Edrick · Mar 3, 2012

TuxDave said:
Heh, I would've guessed SP so you get a higher number.

Single percision is very limited. It works OK for GPUs because their role is also limited. Most of the new GPUs that are being used for other tasks like Tesla, have increased double percision performance.

CPUs need to be well rounded to handle all tasks. So measuring CPUs in SP would be a very useless number in my opinion. I could be wrong however.

mustard010 · Mar 3, 2012

Edrick said:
Single percision is very limited. It works OK for GPUs because their role is also limited. Most of the new GPUs that are being used for other tasks like Tesla, have increased double percision performance.

CPUs need to be well rounded to handle all tasks. So measuring CPUs in SP would be a very useless number in my opinion. I could be wrong however.

They have two different FLOPS counts, one for sp, and another for dp. It's not really an apples-to-apples comparison when one FLOPS counts has 32 bits more to deal with.

TuxDave · Mar 3, 2012

Edrick said:
Single percision is very limited. It works OK for GPUs because their role is also limited. Most of the new GPUs that are being used for other tasks like Tesla, have increased double percision performance.

CPUs need to be well rounded to handle all tasks. So measuring CPUs in SP would be a very useless number in my opinion. I could be wrong however.

I was mostly referring to what goes on marketing slides.

Edrick · Mar 3, 2012

mustard010 said:
They have two different FLOPS counts, one for sp, and another for dp. It's not really an apples-to-apples comparison when one FLOPS counts has 32 bits more to deal with.

I realize that. And we see that all the time with GPUs. But rarely, if ever, do I see different numbers released for CPUs.

mustard010 · Mar 3, 2012

Edrick said:
I realize that. And we see that all the time with GPUs. But rarely, if ever, do I see different numbers released for CPUs.

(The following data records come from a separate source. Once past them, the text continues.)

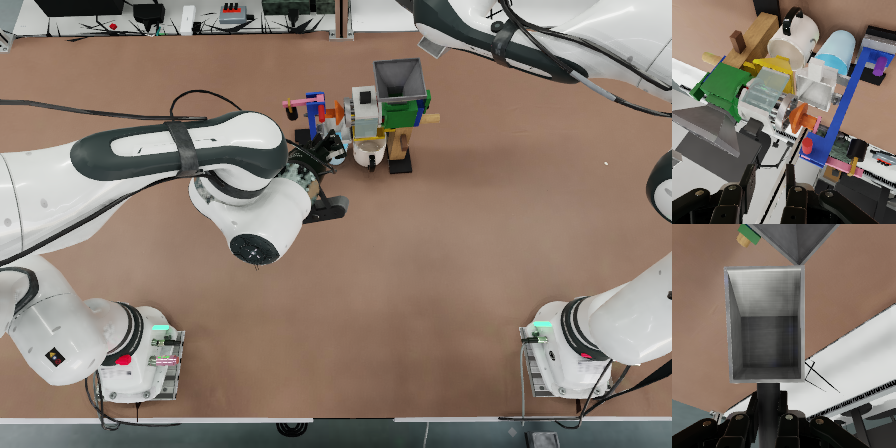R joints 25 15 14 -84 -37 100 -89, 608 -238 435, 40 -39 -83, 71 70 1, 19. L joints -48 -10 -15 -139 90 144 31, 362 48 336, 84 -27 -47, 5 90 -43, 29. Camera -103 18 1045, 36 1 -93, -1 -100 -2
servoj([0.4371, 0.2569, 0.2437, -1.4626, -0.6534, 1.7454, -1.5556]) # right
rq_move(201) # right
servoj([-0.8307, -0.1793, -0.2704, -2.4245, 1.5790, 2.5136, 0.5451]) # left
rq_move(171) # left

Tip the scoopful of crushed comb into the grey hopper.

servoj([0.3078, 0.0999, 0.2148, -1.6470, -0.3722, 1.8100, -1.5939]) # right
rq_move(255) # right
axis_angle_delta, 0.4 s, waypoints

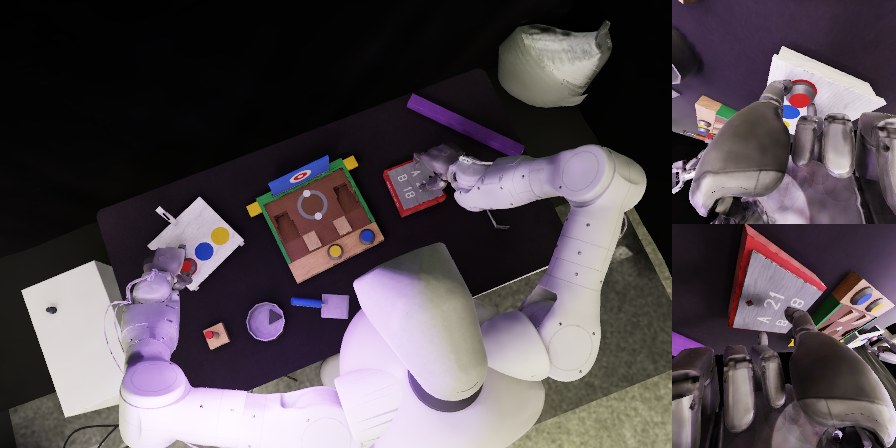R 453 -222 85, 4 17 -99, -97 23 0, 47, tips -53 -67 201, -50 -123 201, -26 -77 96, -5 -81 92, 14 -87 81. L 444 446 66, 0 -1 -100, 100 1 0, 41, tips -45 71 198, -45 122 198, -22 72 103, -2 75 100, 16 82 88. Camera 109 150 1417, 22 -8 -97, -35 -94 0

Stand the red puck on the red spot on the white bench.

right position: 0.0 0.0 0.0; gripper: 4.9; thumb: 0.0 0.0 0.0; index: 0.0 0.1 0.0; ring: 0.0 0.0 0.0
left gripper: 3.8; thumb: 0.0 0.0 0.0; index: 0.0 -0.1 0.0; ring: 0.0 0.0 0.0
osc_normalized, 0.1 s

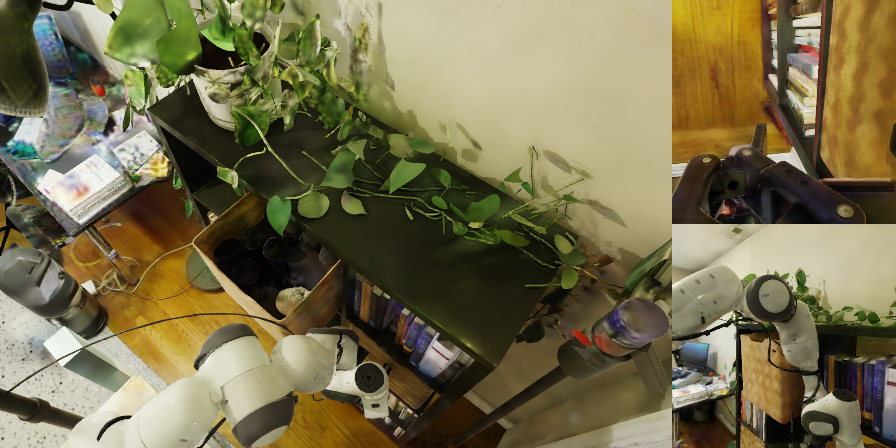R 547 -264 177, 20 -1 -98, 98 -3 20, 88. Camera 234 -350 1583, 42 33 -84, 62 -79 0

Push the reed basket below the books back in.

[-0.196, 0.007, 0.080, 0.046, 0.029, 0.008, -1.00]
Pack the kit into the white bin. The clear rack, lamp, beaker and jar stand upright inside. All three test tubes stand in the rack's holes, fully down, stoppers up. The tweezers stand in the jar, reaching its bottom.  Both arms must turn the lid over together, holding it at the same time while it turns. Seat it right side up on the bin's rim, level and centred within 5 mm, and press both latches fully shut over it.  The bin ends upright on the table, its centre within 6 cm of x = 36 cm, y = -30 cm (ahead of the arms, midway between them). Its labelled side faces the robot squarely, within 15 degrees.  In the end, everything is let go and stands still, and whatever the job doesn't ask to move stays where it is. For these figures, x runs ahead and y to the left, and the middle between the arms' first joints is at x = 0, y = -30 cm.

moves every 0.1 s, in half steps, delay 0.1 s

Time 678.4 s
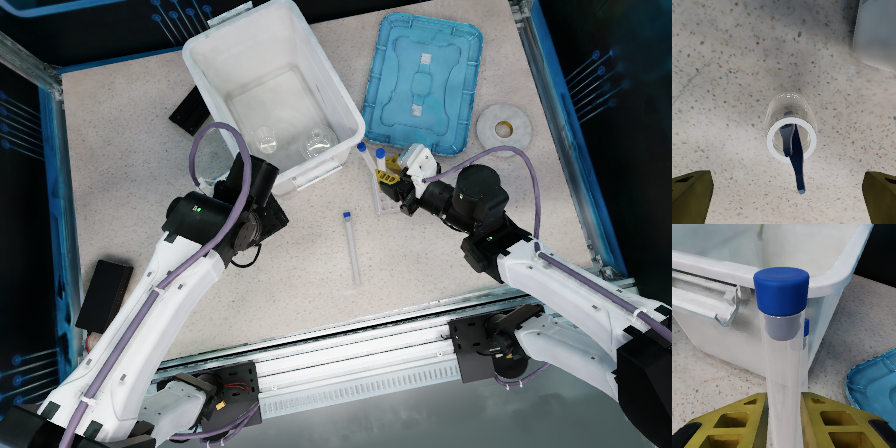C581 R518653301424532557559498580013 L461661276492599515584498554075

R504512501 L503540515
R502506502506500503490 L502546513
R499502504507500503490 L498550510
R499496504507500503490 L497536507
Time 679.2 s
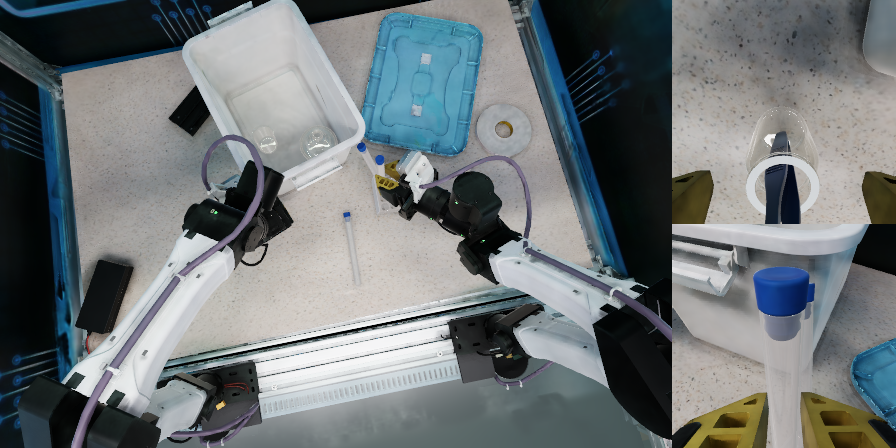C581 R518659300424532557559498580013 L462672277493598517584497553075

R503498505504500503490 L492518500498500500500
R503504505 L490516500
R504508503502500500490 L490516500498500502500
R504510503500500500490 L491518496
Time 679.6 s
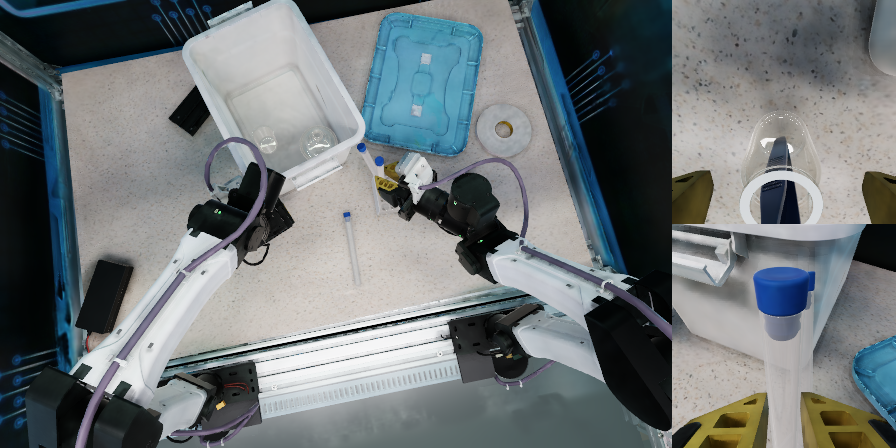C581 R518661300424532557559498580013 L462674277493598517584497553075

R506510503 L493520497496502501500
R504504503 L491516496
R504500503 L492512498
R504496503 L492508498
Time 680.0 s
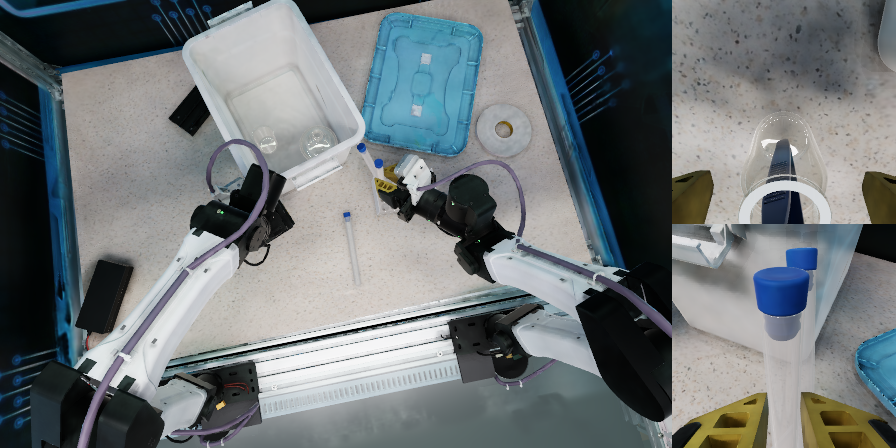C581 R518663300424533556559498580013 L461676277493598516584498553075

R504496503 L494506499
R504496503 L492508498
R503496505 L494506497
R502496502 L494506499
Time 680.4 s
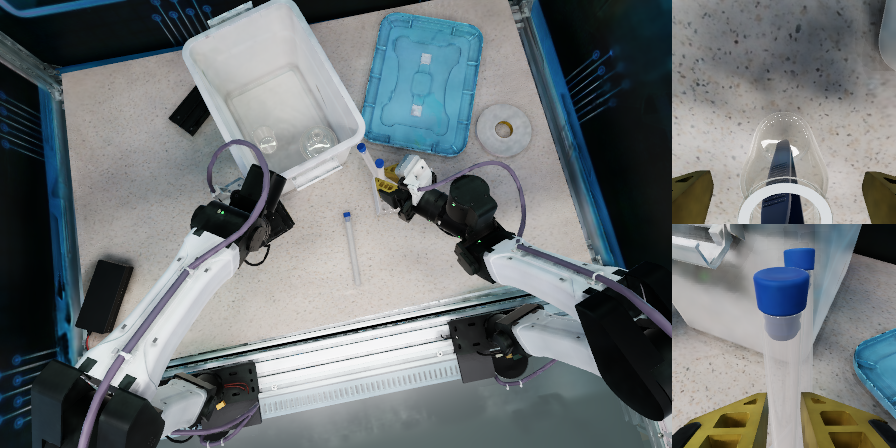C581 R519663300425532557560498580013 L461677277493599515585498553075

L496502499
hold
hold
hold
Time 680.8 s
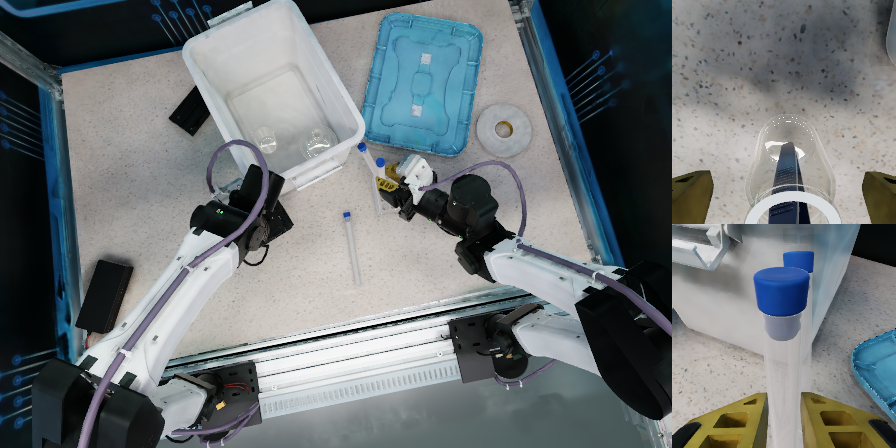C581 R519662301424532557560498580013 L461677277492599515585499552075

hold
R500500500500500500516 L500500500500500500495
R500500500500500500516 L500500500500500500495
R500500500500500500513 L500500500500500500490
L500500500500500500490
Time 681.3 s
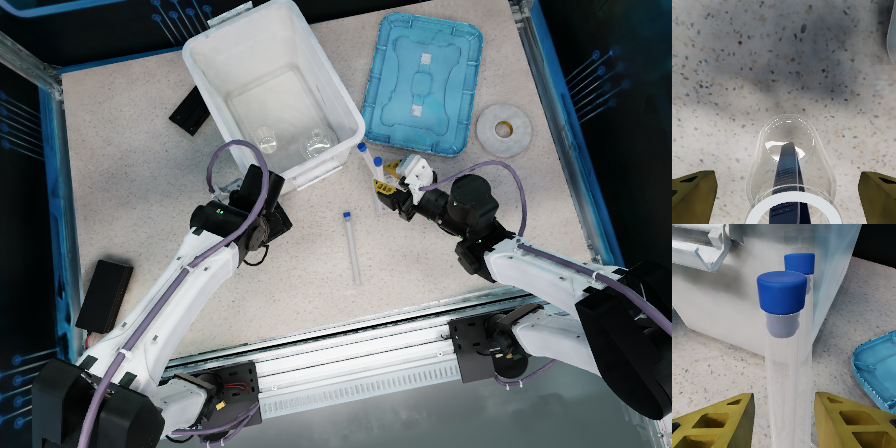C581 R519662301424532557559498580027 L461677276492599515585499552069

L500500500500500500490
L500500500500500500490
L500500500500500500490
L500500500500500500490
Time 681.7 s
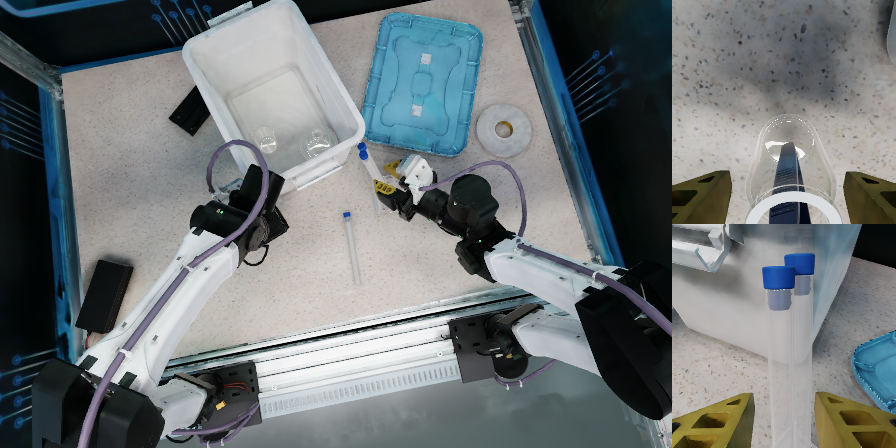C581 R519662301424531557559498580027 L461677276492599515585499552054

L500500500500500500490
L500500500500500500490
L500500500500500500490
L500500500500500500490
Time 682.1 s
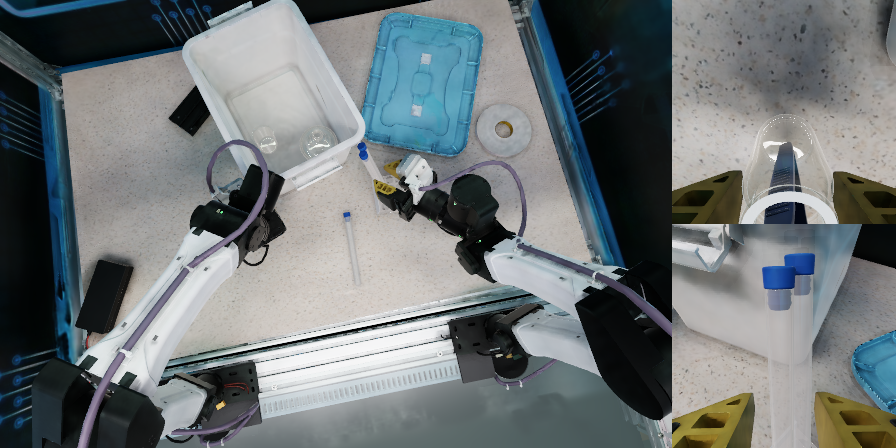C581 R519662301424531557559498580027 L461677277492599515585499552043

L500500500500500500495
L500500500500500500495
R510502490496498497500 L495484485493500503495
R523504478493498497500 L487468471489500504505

Probably because traditional CPUs are slow w.r.t. GFLOP ratings. GPUs were designed with many stamped out vector processes, right? I wouldn't be surprised if CPUs start to advertise SP and DP in the near future with the fused CPU/GPU architectures.

Edrick · Mar 3, 2012

mustard010 said:
I wouldn't be surprised if CPUs start to advertise SP and DP in the near future with the fused CPU/GPU architectures.

Perhaps. I just find the SP number as not important on the CPU side. Hell, even some DC applications (milkyway@home for example) no longer work on SP only GPUs.

TuxDave · Mar 3, 2012

Edrick said:
I realize that. And we see that all the time with GPUs. But rarely, if ever, do I see different numbers released for CPUs.

Well if you can find a slide that posts the peak theoretical flops, we can easily do the math to figure out if it's SP or DP.

TuxDave · Mar 3, 2012

mustard010 said:
AVX Instructions have a 256-bit (32 byte) wide-registers with a total of 16 registers. AVX instructions are capable of performing either single precision ordouble precision depending on the application. With the 32 byte width, one can place up to 8 floats or 4 doubles in one register.

You can then issue an instruction that can do calculations on the 8 floats, or a calculation that performs calculations on 4 doubles. This is known as vectorization (e.g: single instruction multiple data)

Generally, single precision is faster than their double counterparts. I'm sure someone else who is versed on the subject can explain better... From my own perspective, more bits == more work. Obviously, there is more bits of precision in the IEEE double format, so you would generally get better precision using doubles. Note though, inherent rounding in floating point is inevitable.

From what I see, SP and DP instructions are typically the same latency (with the exception of SQRT and DIV). It's just that you have more packed SP vectors than DP and so SP throughput SHOULD be twice as high.

mustard010 · Mar 3, 2012

TuxDave said:
From what I see, SP and DP instructions are typically the same latency (with the exception of SQRT and DIV). It's just that you have more packed SP vectors than DP and so SP throughput SHOULD be twice as high.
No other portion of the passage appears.